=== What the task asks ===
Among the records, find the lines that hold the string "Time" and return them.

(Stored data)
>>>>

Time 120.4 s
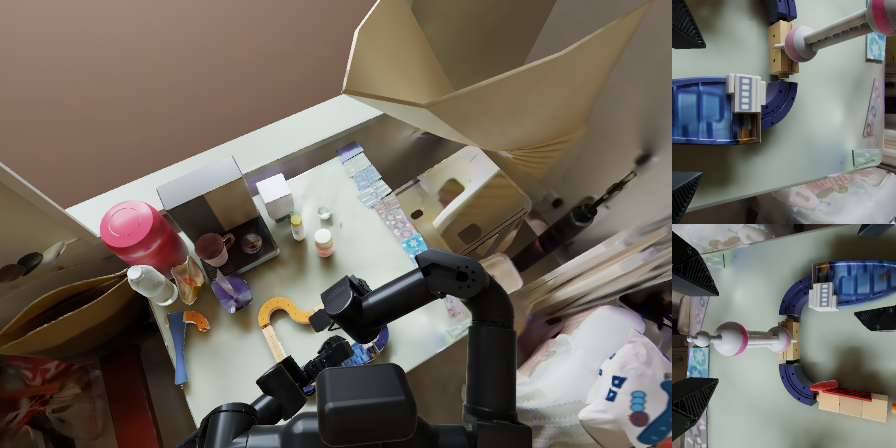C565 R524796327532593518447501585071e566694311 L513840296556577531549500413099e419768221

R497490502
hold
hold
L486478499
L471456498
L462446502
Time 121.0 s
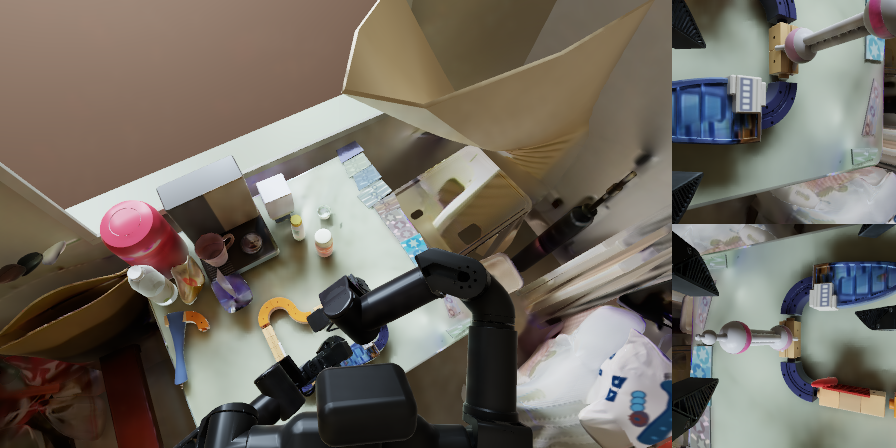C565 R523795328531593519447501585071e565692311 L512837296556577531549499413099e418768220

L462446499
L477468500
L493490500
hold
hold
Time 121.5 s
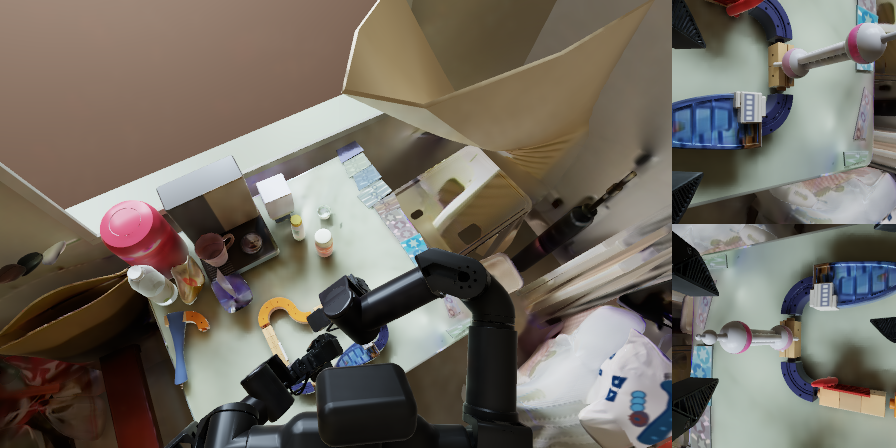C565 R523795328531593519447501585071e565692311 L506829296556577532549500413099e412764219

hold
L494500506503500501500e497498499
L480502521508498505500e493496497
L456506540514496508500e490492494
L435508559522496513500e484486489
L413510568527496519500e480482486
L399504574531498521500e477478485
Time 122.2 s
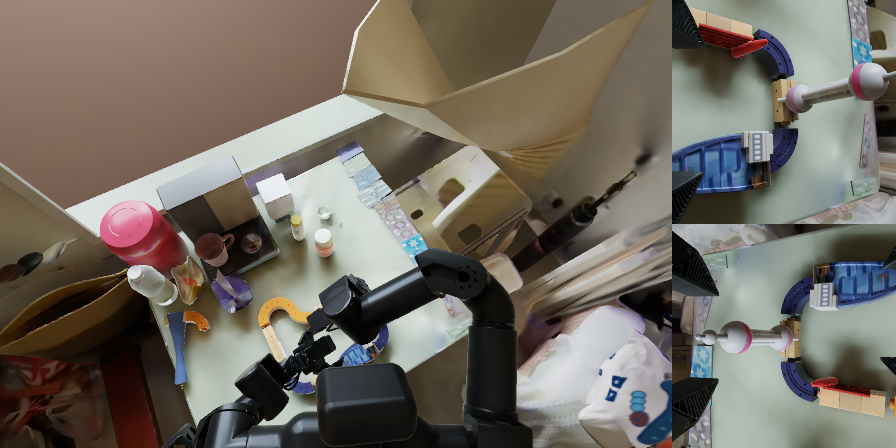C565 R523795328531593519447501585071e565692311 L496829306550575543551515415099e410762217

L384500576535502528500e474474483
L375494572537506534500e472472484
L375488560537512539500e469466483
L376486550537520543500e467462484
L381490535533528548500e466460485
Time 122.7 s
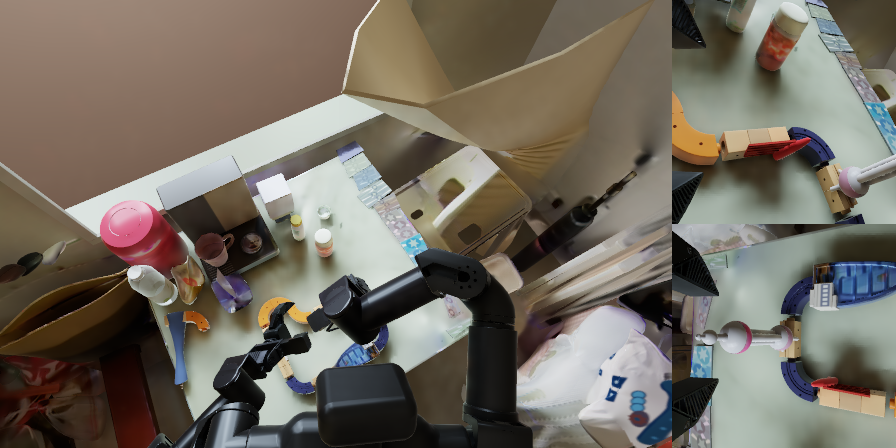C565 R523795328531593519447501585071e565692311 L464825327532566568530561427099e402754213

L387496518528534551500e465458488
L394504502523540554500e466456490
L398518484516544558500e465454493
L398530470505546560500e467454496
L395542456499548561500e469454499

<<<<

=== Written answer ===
Time 120.4 s
Time 121.0 s
Time 121.5 s
Time 122.2 s
Time 122.7 s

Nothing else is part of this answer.